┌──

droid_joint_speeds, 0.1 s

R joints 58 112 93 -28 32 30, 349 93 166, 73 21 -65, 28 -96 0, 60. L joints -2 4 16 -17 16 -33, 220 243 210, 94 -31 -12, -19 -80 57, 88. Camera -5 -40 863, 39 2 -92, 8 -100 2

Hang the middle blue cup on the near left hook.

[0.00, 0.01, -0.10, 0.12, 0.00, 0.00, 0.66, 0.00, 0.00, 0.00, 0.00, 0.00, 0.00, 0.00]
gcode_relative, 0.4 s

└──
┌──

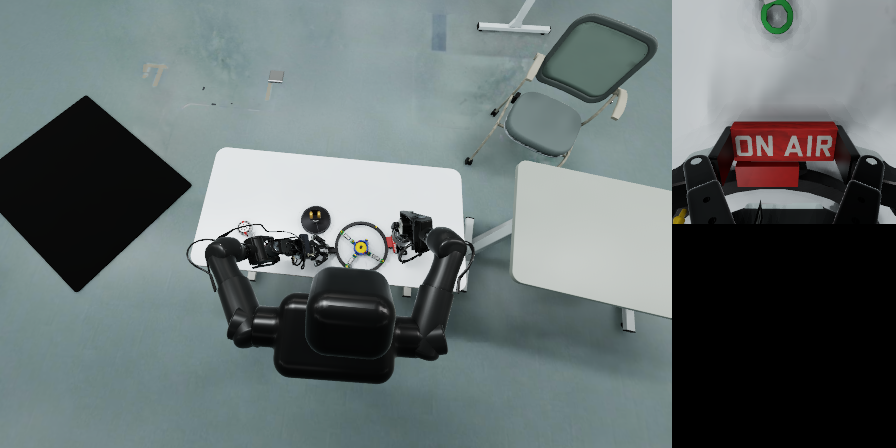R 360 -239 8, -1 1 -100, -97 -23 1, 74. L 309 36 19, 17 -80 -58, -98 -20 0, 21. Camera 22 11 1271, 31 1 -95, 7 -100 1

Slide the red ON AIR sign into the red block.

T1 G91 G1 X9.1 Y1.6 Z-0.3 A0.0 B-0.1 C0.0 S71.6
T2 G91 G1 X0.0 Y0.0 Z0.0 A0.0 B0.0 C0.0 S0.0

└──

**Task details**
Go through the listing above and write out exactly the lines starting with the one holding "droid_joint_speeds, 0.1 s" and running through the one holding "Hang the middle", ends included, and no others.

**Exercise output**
droid_joint_speeds, 0.1 s

R joints 58 112 93 -28 32 30, 349 93 166, 73 21 -65, 28 -96 0, 60. L joints -2 4 16 -17 16 -33, 220 243 210, 94 -31 -12, -19 -80 57, 88. Camera -5 -40 863, 39 2 -92, 8 -100 2

Hang the middle blue cup on the near left hook.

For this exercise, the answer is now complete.